Hukkinen Maria, Merras-Salmio Laura, Sipponen Taina, Mutanen Annika, Rintala Risto J, Mäkisalo Heikki, Pakarinen Mikko P
Pediatric Liver and Gut Research Group, University of Helsinki , Helsinki , Finland.
Scand J Gastroenterol. 2015 Feb;50(2):153-61. doi: 10.3109/00365521.2014.962607. Epub 2014 Nov 25.
This is a descriptive study aiming to compare outcomes of intestinal rehabilitation surgery among pediatric and adult intestinal failure (IF) patients with either primary intestinal motility disorders or short bowel syndrome (SBS) treated by our nationwide program.
Medical records of IF patients (n = 31, 71% children) having undergone autologous intestinal reconstructions (AIR) (n = 25), intestinal transplantation (ITx) (n = 5), or being listed for ITx (n = 2) between 1994 and 2014 were reviewed.

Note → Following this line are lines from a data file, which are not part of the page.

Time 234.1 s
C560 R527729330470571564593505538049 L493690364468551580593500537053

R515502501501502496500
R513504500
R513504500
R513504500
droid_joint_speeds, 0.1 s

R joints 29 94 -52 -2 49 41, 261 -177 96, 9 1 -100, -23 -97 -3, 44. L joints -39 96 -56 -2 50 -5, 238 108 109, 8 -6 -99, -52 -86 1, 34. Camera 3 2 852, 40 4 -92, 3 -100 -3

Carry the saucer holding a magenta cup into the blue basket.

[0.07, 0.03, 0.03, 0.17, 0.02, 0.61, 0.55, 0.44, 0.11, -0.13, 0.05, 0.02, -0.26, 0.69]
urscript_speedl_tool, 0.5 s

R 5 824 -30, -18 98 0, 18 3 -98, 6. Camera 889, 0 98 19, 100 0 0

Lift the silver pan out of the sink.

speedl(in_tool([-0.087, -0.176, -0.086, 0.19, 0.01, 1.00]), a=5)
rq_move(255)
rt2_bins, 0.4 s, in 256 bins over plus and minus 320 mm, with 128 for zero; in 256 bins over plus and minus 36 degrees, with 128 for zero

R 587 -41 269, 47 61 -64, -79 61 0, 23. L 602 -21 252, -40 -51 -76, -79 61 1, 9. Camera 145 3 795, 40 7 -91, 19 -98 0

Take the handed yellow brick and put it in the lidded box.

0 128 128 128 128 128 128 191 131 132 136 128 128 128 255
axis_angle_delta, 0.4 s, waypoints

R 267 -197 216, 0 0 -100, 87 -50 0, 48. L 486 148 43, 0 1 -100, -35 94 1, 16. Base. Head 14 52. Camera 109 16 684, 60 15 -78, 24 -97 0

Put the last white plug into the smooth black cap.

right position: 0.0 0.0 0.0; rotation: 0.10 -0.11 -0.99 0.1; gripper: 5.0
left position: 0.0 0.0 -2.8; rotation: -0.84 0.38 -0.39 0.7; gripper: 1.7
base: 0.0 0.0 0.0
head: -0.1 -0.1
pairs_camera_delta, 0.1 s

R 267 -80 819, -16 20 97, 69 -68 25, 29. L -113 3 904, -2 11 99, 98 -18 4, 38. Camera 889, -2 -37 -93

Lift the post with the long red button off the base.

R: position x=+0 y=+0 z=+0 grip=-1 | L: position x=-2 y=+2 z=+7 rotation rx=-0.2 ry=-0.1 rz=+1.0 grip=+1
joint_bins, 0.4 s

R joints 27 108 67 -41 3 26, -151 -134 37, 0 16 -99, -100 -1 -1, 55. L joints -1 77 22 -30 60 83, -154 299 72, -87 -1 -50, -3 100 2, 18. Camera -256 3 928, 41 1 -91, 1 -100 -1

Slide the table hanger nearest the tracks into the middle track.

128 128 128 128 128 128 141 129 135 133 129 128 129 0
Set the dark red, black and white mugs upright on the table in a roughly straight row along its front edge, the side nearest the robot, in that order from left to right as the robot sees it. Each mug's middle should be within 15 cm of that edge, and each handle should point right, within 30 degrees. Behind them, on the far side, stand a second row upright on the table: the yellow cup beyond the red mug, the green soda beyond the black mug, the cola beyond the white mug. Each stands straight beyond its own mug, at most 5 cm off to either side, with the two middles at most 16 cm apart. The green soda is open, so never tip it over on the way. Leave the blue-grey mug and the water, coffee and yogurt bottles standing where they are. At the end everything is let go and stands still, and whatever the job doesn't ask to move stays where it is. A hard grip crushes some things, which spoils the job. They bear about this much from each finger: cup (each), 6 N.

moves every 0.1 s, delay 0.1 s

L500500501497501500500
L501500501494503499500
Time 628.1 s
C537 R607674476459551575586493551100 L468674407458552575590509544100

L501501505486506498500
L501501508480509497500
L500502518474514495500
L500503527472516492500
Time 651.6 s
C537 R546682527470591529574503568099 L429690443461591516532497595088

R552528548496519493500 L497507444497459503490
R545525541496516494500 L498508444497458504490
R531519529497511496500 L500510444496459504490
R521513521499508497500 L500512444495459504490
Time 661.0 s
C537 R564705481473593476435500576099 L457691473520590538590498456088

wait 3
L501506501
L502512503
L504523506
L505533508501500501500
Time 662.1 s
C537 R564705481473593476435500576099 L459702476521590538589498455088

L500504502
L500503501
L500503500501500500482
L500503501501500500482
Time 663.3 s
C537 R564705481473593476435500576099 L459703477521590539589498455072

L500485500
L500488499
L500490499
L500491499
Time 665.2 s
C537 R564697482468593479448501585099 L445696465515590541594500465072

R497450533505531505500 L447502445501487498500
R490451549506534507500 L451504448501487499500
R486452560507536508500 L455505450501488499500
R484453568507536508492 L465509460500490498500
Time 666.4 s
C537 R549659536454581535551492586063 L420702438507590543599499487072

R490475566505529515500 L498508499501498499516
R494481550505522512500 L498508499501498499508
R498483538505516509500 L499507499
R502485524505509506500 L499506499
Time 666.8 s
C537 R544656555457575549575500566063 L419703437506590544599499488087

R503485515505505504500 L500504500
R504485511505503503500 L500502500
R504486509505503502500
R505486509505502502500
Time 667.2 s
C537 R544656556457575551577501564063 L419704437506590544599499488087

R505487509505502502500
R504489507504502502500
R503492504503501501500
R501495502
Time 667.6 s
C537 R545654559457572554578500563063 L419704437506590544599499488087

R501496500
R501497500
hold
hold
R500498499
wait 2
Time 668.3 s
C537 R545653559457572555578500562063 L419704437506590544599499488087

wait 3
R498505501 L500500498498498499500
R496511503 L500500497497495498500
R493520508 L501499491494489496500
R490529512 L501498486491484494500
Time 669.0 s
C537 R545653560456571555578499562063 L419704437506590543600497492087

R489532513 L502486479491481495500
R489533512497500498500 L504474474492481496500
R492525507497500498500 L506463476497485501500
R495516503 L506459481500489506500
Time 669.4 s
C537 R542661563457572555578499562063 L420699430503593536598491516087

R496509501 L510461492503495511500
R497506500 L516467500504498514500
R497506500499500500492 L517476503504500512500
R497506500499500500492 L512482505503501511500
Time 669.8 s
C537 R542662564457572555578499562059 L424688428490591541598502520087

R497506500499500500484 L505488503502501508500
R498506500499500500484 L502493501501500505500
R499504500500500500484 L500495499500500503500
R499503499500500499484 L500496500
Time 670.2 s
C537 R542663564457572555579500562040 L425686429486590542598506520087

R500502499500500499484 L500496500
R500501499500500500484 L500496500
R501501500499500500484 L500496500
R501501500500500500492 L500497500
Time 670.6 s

At surgery, median age was 3.4 (interquartile range, 1.0-22.1) in SBS (n = 22) and 16.5 (3.2-26.7) years in dysmotility patients (n = 9) who received median 60% and 83% of energy requirement parenterally, respectively. Median small bowel length was shorter in SBS than dysmotility patients (34 versus 157 cm, p < 0.001). Following AIR, none of the dysmotility patients achieved permanent intestinal autonomy, whereas 68% of SBS patients weaned off parenteral nutrition (PN) (p = 0.022) and none required listing for ITx. Five dysmotility patients who underwent ITx achieved intestinal autonomy. Regarding both AIR and ITx procedures, no significant difference in PN weaning was observed between the two subgroups. At last follow-up, 3.3 (0.6-8.0) years postoperatively, median plasma bilirubin was 6 (4-16) µmol/l, while liver biopsy showed fibrosis (Metavir stage 1-2) in 50% and cholestasis in 8%. Proportion of PN energy requirement had reduced significantly (p = 0.043) among PN-dependent SBS (n = 7) but not among dysmotility patients (n = 5). Overall survival was 90%.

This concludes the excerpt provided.